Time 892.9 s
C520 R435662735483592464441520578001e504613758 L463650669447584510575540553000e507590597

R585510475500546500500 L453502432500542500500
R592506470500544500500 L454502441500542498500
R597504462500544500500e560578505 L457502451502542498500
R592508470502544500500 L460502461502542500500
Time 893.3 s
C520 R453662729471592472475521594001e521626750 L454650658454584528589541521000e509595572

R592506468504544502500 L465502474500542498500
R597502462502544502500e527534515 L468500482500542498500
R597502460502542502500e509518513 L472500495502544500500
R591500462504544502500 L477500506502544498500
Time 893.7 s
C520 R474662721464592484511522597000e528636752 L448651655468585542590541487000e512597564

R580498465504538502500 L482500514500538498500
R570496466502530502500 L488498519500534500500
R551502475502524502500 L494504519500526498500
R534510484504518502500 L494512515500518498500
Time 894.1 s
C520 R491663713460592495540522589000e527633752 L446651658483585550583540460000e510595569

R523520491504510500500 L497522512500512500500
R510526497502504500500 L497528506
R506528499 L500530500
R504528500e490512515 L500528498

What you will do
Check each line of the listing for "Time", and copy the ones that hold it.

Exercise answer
Time 892.9 s
Time 893.3 s
Time 893.7 s
Time 894.1 s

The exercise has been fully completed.